TL;DR

Check your Spot vCPU and On-Demand vCPU quotas ASAP.

You could be artifically limiting how many Spot instances you’re spinning up, thereby paying more for On-Demand instances instead of provisioning Spot.

Or, it could be how many On-Demand instances you can spin up, which limits the scalability of your platform.

Background

I was investigating the root cause for a ticket and I decided to venture into the Service Quota page of AWS thinking I may find some clues in there. I spotted the EC2 Service Quota page and it piqued my curiosity — what kind of quotas do they have for it? I chanced upon two rather critical quotas: Spot vCPU and On-Demand vCPU instance requests.

I never knew there were quotas for these!

Unlock Free Savings

For our staging EKS clusters, we prioritise Spot instances since we don’t mind the interruptions for added savings.
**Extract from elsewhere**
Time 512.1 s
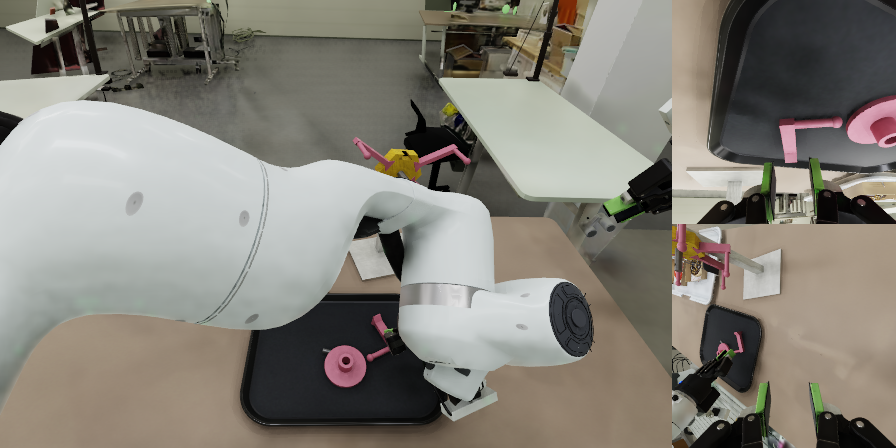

Whenever we inspect the kinds of nodes Karpenter provisions, we would see a sparse distribution of Spot instances among the On-Demand instances.

“Eh, probably because there’s no Spot capacity available.”, or so we thought.

When I stumbled across the quota, the CloudWatch metrics showed we were always maxing out the quota. Always. Meaning Karpenter had to spin up On-Demand instances instead even if Spot instances were available.

After bumping it up, it began to rapidly max out. I requested another bump and it hit the cap again. Eventually, it began to stabilise after increasing it enough — Karpenter could finally spin up as many Spot instances as it wanted.

Holy shit. We’ve been missing out on all these savings for so long. Holy shit.

Scale Without Limits

As part of our MrBeast campaign, we needed to prescale our EKS cluster to handle the increased load.

Had we not increased our On-Demand quota, we would’ve hit a roadblock — an artificial roadblock that limits our cluster’s scalability.

That’s absolutely detrimental to the business and you never want to be in a situation like that. It could be costly if not addressed promptly.

“Wait, I’ve never had to increase this before.”

Yep. When I saw our initial quotas, they were at some weird arbitrary integer like 1838.

I would imagine AWS uses an algorithm which tracks your usage patterns to preemptively and silently increase your quota.

However, if you’re in a situation like us where we need to prescale our infrastructure in anticipation of a traffic spike, you’ll definitely want to make a request beforehand. If not, at least for the savings from Spot!

Monitoring and Alerting for EC2 vCPU Quotas

Lucky for you and I, we can easily set up monitoring and alerting for these quotas’ usage. So, I created a simple Terraform module to help us increase the quota and manage the CloudWatch alarms for us.

Basically, you pass in the quota value you desire for the service quota code you want and it will increase along with the CloudWatch alarm thresholds.

The underlying aws_servicequotas_service_quota resource sends a request increase, just like how you would do it through the console. This means the quota isn’t increased immediately and only after the request has been approved.

I believe it’s better to update the CloudWatch alarms based on the variable input instead of the current value of the quota. In our experience, the requests are always approved anyway, so it’s fine to increase the alarm thresholds preemptively. Making the CloudWatch alarms use the current value means you will have to terraform apply the state again after the quota has been approved. That’s terrible DX.